Mon activité d’auteur a commencé peu après la fin de mes études. Confronté aux affres du chercheur… d’emploi, j’ai pris le taureau par les cornes et ai décidé de rebondir dans une activité pour laquelle j’avais quelques prédispositions : l’écriture. J’avais déjà contribué comme pigiste à quelques revues, comme « Triathlète Magazine » où j’ai débuté dès le n° 1 aux côtés de Gilles GOETGHEBUER, avec lequel je partagerai ensuite l’aventure de « Sport et Vie » et Véronique BILLAT.

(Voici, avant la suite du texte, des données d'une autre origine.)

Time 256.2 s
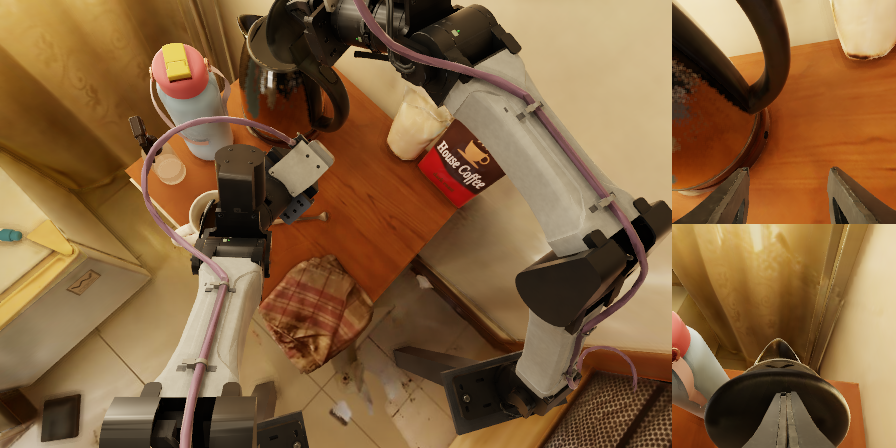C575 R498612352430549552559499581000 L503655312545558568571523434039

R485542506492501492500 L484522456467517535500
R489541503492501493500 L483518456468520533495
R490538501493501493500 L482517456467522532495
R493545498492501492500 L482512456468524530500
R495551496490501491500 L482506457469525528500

Convaincu que les ouvrages consacrés à la nutrition du sport méritaient un sérieux lifting, je demandais un emprunt à la banque et utilisais une partie des 10.000 francs reçus à l’achat d’articles scientifiques. A l’époque, il fallait utiliser des bons de commandes obtenus auprès d’un organisme, l’ISTA, et on recevait les documents imprimés dans la semaine. A raison de 20 francs le document, c’est près de 400 articles qui terminèrent dans mes armoires, auxquels s’ajoutèrent ceux consultés en bibliothèque ou encore les écrits en lien avec ce sujet. De fin 1987 à 1989 je consacrai alors deux ans, à raison de 4 à 5 h de travail trois jours par semaine, à rédiger le pavé auquel je donnai le titre : « Guide nutritionnel des sports d’endurance ». Je montai à Paris, non pas pour entonner mon tour de chant, mais pour aller rue de l’Ecole de Médecine, soumettre le manuscrit à Mr Christian VIGOT,  responsable de la maison d’édition du même nom, à qui je rends hommage en cette occasion, pour m’avoir fait confiance cette fois-là… S’il n’y avait pas eu de premier livre… les autres ne seraient sans doute pas nés. « laissez moi ce manuscrit, on vous rappellera… » ce qui m’obligea à faire poser le téléphone dans mon petit appartement de Palalda où je résidais alors… Un mois après je reçus la bonne nouvelle. Il serait publié. Ce livre avait pour objectif d’établir un panorama le plus exhaustif possible, avec les moyens de l’époque- sans internet- et les connaissances disponibles, de la manière de s’alimenter pour optimiser sa pratique sportive dans le respect de sa santé.

 

La même année, un autre monsieur dont je dois saluer la mémoire, m’a offert une incroyable opportunité. J’avais croisé Mr Louis FATON lors de ma thèse de doctorat consacré au magnésium (*) . Il était gérant d’une société de produits diététiques, dont certains étaient enrichis en ce minéral, et il avait joué un rôle de mécène pour boucler le travail de recherche… On ne donne pas de moyen aux thésards objecteurs de conscience !  La grande différence, pour les étudiants de 3ème Cycle, entre la fin du siècle dernier et celui-ci, c’est qu’avant ils n’avaient pas de sous, alors qu’aujourd’hui ils en manquent ! Bref, ce monsieur possédait en outre une maison d’éditions et il souhaitait lancer un magazine dédié aux « progrès du sport » (qui recevra le titre de « Sport & Vie ») et accompagner ce projet de la sortie d’un ouvrage vulgarisant, avec moult illustrations, la physiologie et la nutrition du sport. Le livre, écrit avec deux autres contributeurs, sortit en 1990. Il s’agissait de : « Une nouvelle chance pour le sport », paru en même temps que le n° 1 de « Sport & Vie ».

 

Les deux ouvrages contribuèrent à développer une notoriété croissante dans le milieu certes étriqué de la nutrition du sport, et l’avancée des connaissances dans ce domaine, la volonté de les rendre plus pratiques, m’incitèrent à me remettre à la tâche en 1994, pour proposer la première version du : « Guide nutritionnel des sports d’endurance », toujours chez VIGOT.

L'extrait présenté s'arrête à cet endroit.